Ganenthiran: If you go to a grocer’s back room today as compared to five years ago, you will see less stuff in the back room, and that’s because there’s better optimization and throughput from backroom to front. You will see less underutilized labor hanging around for work to come. That is all being done through workforce analytics, labor tools and inventory tracking capabilities. This will make the in-store grocery experience for the everyday consumer so much better than it’s ever been before because it’s finally going to be about me getting help on what I should be making for my daughter for dinner and how that meets her overall nutritional plan.
Food Dive: What can brick and mortar stores do to keep people coming back to the stores?
Ganenthiran: The best-in-class brick and mortar operators will do two things. They are going to view technology not as a threat, but as an enabler. And two, they are going to think about what pain points they can take away from a shopper’s day, and that involves taking seconds and minutes out of the shopping experience so there’s truly no friction when you go to a store, and any barrier between a consumer converting and buying gets removed.
Food Dive: What sort of barriers?
Ganenthiran: A barrier might be you walk down the aisle and you can’t find what you’re looking for. Another barrier might be that the checkout lane is too long. This can be solved by using things like the smartphone to help consumers, maybe ordering ahead, helping them find the items, helping them apply digital coupons and improving the time at the checkout line.
Food Dive: What are changes that you believe could impact grocery that aren’t being made or grocers are just slow to adapt?

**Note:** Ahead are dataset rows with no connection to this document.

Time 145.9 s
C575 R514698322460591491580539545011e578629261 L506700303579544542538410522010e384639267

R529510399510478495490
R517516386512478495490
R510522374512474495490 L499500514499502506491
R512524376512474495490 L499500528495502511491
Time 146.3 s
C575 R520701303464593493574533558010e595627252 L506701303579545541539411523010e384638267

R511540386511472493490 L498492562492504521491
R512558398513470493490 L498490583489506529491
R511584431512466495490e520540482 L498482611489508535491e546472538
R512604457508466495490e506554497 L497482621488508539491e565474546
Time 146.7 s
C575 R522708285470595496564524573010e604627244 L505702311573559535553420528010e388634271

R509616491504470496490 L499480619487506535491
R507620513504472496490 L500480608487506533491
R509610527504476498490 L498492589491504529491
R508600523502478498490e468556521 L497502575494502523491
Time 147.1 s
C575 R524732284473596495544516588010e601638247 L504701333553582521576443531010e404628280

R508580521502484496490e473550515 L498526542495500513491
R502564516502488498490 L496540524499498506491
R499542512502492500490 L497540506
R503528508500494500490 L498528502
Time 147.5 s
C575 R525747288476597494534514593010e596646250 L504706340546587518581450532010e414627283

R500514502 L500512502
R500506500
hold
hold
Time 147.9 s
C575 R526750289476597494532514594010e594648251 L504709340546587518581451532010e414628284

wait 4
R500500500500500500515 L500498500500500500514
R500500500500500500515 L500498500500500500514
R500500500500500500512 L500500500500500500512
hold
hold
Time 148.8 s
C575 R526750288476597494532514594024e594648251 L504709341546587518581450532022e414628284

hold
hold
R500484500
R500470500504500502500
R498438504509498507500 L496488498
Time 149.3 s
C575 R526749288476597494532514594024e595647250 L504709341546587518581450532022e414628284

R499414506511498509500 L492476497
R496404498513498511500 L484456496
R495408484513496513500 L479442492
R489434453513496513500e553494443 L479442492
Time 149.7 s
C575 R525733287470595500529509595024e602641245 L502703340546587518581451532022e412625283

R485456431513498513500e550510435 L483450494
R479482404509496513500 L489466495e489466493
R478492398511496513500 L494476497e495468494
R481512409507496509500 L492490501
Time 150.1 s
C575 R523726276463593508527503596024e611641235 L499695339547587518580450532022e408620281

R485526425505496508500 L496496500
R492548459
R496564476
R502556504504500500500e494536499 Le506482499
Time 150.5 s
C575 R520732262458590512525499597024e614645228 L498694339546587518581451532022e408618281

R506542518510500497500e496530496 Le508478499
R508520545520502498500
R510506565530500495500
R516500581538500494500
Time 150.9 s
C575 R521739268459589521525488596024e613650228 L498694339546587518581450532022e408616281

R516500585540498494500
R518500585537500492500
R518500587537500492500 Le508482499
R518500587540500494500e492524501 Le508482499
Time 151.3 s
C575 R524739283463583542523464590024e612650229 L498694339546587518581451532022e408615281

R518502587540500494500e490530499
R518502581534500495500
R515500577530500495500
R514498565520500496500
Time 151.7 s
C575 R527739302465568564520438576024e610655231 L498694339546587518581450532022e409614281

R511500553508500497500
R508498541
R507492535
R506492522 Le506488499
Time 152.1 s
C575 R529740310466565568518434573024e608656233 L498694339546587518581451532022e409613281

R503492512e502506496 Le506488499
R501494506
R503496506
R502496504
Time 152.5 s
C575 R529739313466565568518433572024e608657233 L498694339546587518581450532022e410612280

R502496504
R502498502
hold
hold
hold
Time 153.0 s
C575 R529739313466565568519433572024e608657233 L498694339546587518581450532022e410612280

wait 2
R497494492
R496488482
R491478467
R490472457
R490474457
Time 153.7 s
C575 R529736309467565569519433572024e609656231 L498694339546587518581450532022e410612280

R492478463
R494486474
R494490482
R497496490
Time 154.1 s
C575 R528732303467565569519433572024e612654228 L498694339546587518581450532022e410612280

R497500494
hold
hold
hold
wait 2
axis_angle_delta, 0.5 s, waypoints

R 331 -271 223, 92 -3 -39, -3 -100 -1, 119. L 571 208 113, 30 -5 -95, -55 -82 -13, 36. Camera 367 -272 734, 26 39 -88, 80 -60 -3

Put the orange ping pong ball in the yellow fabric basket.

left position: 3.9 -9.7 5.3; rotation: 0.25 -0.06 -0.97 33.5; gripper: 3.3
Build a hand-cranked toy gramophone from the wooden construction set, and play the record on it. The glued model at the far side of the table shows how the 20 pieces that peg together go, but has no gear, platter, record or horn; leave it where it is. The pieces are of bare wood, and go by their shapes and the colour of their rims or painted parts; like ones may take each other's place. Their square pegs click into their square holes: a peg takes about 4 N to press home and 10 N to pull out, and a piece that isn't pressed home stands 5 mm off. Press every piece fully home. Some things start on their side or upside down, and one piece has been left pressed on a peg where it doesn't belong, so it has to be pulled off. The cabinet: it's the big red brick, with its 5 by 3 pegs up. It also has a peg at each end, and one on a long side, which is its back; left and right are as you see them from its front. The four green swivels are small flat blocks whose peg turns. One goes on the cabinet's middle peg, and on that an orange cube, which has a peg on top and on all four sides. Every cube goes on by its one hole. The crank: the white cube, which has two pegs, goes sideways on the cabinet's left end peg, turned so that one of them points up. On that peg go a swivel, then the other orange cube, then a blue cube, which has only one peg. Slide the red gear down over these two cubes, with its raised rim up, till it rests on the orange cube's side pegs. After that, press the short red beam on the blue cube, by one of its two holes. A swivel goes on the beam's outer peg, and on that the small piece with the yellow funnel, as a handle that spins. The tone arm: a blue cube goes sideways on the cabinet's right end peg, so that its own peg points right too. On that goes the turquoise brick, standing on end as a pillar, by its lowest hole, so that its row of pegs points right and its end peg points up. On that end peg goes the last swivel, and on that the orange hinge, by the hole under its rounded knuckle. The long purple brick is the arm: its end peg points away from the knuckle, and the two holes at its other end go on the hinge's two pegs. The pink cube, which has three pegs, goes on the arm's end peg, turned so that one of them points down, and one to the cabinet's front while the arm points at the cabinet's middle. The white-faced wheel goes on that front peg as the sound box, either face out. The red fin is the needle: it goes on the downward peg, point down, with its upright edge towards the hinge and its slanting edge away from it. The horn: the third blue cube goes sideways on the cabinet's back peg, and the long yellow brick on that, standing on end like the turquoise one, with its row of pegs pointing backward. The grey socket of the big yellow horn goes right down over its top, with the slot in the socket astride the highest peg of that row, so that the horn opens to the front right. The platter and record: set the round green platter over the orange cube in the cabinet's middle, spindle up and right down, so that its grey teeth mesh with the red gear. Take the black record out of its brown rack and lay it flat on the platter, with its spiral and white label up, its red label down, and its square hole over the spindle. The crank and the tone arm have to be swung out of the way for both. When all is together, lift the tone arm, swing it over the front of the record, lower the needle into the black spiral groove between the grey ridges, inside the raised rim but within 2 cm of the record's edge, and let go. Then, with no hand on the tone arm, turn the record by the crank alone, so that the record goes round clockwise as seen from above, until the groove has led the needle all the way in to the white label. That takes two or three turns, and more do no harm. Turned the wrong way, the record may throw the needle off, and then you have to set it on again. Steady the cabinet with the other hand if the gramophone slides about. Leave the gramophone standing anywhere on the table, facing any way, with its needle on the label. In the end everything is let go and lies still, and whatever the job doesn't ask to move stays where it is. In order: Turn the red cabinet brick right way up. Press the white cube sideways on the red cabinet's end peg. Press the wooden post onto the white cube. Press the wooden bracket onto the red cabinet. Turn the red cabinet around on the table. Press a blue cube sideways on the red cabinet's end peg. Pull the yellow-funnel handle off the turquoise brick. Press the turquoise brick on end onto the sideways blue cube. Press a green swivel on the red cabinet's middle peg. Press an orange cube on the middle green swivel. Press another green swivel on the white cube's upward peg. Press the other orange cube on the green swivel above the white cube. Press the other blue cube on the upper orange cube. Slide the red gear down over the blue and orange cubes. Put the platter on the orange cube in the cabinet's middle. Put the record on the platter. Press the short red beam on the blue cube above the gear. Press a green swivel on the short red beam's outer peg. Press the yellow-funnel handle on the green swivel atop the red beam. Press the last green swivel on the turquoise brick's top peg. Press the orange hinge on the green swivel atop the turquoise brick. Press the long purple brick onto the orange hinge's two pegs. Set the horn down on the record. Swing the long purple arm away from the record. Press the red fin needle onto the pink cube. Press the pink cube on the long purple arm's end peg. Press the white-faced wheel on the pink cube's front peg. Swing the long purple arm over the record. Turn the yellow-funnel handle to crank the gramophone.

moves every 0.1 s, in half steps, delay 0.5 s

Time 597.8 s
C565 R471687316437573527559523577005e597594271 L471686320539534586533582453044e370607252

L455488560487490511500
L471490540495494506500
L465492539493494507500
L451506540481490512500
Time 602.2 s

Ganenthiran: One of the biggest issues in the grocery landscape in terms of adoption is grocery is an extremely low-margin industry and adoption of technology and changing of existing norms requires sometimes testing and investing in the in-store environment. Digital price tags at shelf is something that has been talked about for 20 years and I think every grocer really understands the impact it could have in terms of labor savings, but is less understood is what impact it can have in pricing for the consumer. It’s an innovation that’s simple and that can enable a lot of other innovation at shelf but the industry hasn’t been able to adapt because of the high fixed cost point of changing out tags.
Food Dive: What will grocery look like in 2020?
Ganenthiran: It’s very hard to prognosticate what 2020 will look like other than highlighting what it won’t look like. Things that won’t be different for the consumer, first and foremost, is they are not going to want less value. Consumers also won’t compromise on time. I think the days of waiting seven minutes at the checkout line on a Saturday will be expired by 2020. If you’re a grocer who doesn’t fix that problem for consumers, you won’t be able to attract consumers because no one has that time anymore.